Preparation is key to your being able to deliver your message confidently and to keep control of the meeting, even if it goes “off piste”.  Have an outline script and agenda; include a short introduction so that everyone has a bit of time to settle in to the meeting; rehearse if you need to and make sure the manager does the same, especially if it is the first time he or she has been part of such a discussion.

Devil in the detail

Think about the timing and location of the meeting, and the size and set up of the meeting room.  As a rule, no glass-walled rooms.  Too much background noise/activity is also distracting and you may want the employee to be able make a discreet and dignified get away. Details like this are important and can genuinely influence the tone and outcome of a meeting.

Consider your audience

Are you the right person to have this conversation?  In some cases, perhaps because of your earlier interactions with a particular individual (e.g. a previous grievance) or what you know of their personality/approach, it might genuinely be more effective for another manager or HR professional to lead or support the meeting. From a business perspective, the only thing that matters is a successful outcome, not that you are the one leading the charge.
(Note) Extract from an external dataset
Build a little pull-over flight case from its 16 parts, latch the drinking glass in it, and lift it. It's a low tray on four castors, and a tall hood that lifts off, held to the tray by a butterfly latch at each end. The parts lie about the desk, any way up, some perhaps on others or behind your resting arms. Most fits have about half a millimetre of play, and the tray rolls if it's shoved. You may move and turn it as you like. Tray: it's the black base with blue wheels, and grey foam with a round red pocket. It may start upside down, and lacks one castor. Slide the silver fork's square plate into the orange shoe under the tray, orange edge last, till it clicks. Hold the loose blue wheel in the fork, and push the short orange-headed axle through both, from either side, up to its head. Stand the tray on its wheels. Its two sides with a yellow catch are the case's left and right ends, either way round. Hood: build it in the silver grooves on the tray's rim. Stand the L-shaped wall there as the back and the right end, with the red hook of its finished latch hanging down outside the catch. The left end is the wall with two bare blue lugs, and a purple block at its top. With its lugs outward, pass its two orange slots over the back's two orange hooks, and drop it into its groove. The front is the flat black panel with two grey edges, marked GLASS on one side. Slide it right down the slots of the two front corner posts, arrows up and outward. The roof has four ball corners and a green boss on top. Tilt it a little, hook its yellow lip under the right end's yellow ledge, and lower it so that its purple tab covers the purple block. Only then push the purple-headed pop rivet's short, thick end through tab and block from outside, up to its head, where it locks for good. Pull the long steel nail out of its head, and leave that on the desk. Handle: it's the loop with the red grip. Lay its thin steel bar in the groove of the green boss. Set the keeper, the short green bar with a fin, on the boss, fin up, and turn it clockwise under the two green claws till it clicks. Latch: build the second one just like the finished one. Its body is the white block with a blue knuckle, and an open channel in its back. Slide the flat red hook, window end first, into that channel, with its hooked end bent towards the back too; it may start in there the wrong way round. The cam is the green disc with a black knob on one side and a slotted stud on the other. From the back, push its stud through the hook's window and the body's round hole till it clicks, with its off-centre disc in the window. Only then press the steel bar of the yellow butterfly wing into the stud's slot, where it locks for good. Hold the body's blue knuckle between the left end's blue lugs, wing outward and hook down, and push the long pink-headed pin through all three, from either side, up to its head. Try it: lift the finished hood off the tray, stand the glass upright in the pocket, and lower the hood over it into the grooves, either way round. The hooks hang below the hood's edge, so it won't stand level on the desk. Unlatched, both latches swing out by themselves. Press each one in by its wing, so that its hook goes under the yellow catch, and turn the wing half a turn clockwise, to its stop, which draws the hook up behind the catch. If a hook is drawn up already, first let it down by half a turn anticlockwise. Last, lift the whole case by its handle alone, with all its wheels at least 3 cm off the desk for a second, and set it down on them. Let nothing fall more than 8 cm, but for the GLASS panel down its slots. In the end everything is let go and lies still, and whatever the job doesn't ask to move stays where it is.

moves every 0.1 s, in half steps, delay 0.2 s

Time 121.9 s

Every problem has a solution 

Granted, some of those solutions may be terminal to the employment relationship but there could be various potential outcomes. You are not expected to come up with all the ideas;  be prepared to invite suggestions from others involved in the matter as to how a particular issue or situation might be resolved and for feedback on anything you’ve put forward.

Stop, look, listen

While you may have a message to deliver, you must avoid non-stop talking. Stop and gauge how the other party is responding, listen and note what they are saying. Summarising and replaying back what others have said is a good way to be sure you have properly understood, have not missed anything, and reassures them they are being listened to.

Remember that the best next step after a difficult conversation is often an adjournment to another date to discuss the issues after the employee has had a chance to digest the message you have conveyed – don’t try to thrash the whole thing out there and then unless you are very sure that the employee is able to do so in a calm and informed manner.

Follow up

The over-arching objective for any difficult conversation is to avoid having to do it again.  Key to that is making sure that whatever follow up has been agreed is actually delivered. Make a clear note of any agreed actions, who is responsible for them and when they are to be completed by, and be sure to send reminders and updates. You’ve got this far; don’t fall at the final fence.